Jason Furman * / Especial para El Espectador / Cambirdge
24 de enero de 2018 - 02:00 a. m.
Según Jason Furman -aquí a la izquierda, cuando era asesor económico de Barack Obama-, hay “desconexión entre las aspiraciones económicas de los descontentos y las herramientas políticas que tenemos a nuestra disposición para enfrentarlas”. / Foto de archivo de la Casa Blanca
Según Jason Furman -aquí a la izquierda, cuando era asesor económico de Barack Obama-, hay “desconexión entre las aspiraciones económicas de los descontentos y las herramientas políticas que tenemos a nuestra disposición para enfrentarlas”. / Foto de archivo de la Casa Blanca
Foto: The White House - Chuck Kennedy

El pasado año ha sido testigo de varios ataques, y de algunos intentos frustrados, al orden global basado en las reglas que ha apuntalado la prosperidad en las economías avanzadas del mundo y el rápido crecimiento de muchas economías emergentes. Luego se sucedió un debate candente sobre si la causa fundamental de estos ataques populistas es económica o cultural. Sospecho que la respuesta es una mezcla de ambas cosas, especialmente porque las explicaciones culturales plantean el interrogante de por qué ahora, mientras que las explicaciones económicas ofrecen una pronta respuesta: la desaceleración significativa del crecimiento del ingreso.

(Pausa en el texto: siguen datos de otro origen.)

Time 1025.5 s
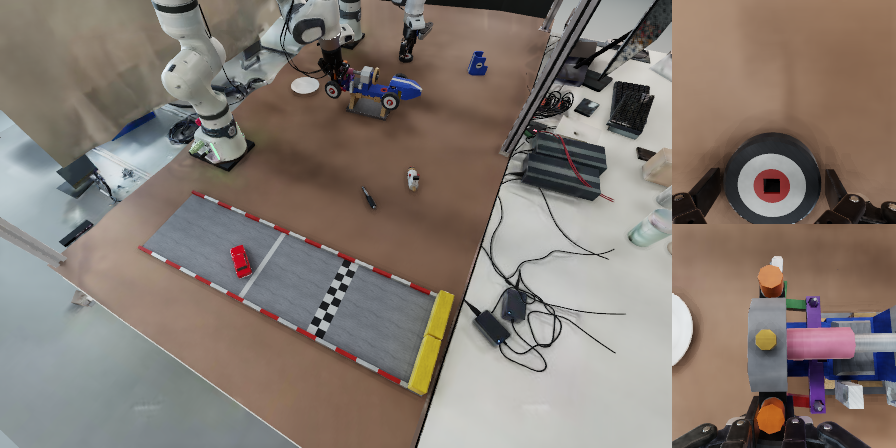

Un interrogante más difícil es qué se puede hacer al respecto. El desafío que enfrentamos consiste en la desconexión entre las aspiraciones económicas de los descontentos y las herramientas políticas que tenemos a nuestra disposición para enfrentarlas. Y, en algunos casos, las propias herramientas pueden ser políticamente contraproducentes.

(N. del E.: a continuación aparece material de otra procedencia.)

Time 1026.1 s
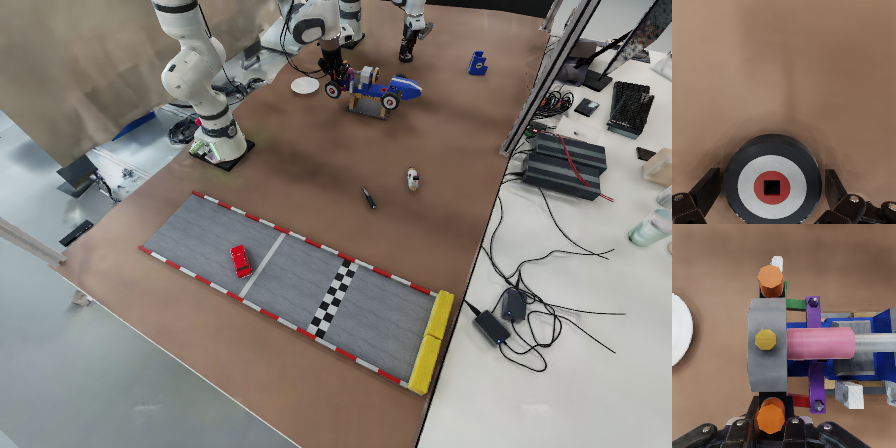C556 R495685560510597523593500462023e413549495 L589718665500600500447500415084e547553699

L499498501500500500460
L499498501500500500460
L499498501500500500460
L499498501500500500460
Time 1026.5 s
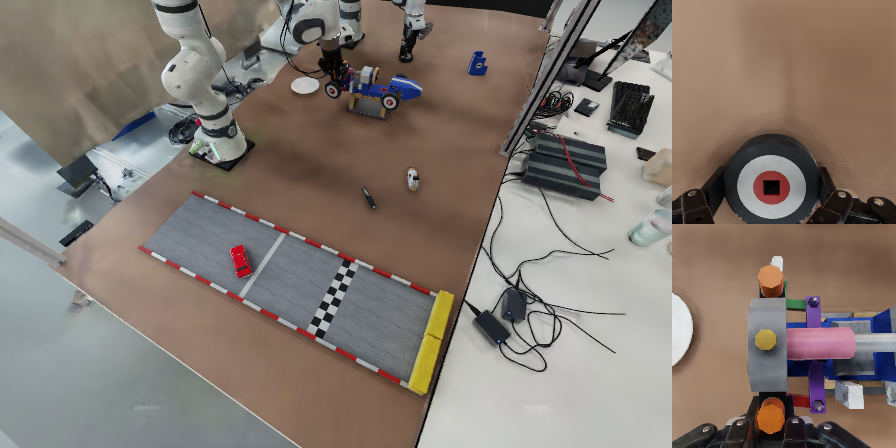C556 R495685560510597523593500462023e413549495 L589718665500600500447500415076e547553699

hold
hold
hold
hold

Aun así debemos intentarlo, porque las encuestas de satisfacción con la vida revelan algunas tendencias perturbadoras. La satisfacción con la vida en Estados Unidos, según la medición de la Encuesta Social General, llegó a un pico en 1990 y ha venido descendiendo de modo sostenido, incluso a pesar de que los ingresos de los hogares han aumentado (aunque de manera tibia). Otras economías importantes también han experimentado niveles en baja de bienestar autodeclarado, incluida Italia, donde la medición de satisfacción con la vida de Pew alcanzó un pico en 2002, y también Francia.

El presidente Donald Trump ganó las elecciones de 2016 en parte por su promesa de ocuparse de los motores de estas tendencias -promesas que ni él ni ningún otro podrían cumplir-. Trump prometió restablecer los trabajos en la industria, aunque el empleo industrial está cayendo en todo el mundo en tanto las máquinas reemplazan a los seres humanos, impulsando una producción récord sin una creación acorde de empleos.

De la misma manera, Trump prometió restablecer la industria del carbón, que también ha venido declinando desde hace décadas, no sólo debido a algunas de las mismas razones tecnológicas, sino también como consecuencia de la caída del precio del gas natural y, en mucha menor medida, de una mayor regulación de la energía basada en el carbón. En términos más generales, su promesa de una creación sustancial de empleos, alzas salariales y crecimiento económico del 4 % o más está en clara oposición a factores profundos, como las tendencias demográficas y un crecimiento lento de la productividad a nivel global, que están en la raíz de los retos económicos de hoy.

La agenda política correcta es una que estimule un crecimiento más sólido y más inclusivo. Si bien los detalles varían de un país a otro, por lo general incluyen mejorar la educación, aumentar la inversión en infraestructura, expandir el comercio, reformar los sistemas tributarios y garantizar que los trabajadores tengan una participación adecuada en lo que concierne a sus futuros económicos.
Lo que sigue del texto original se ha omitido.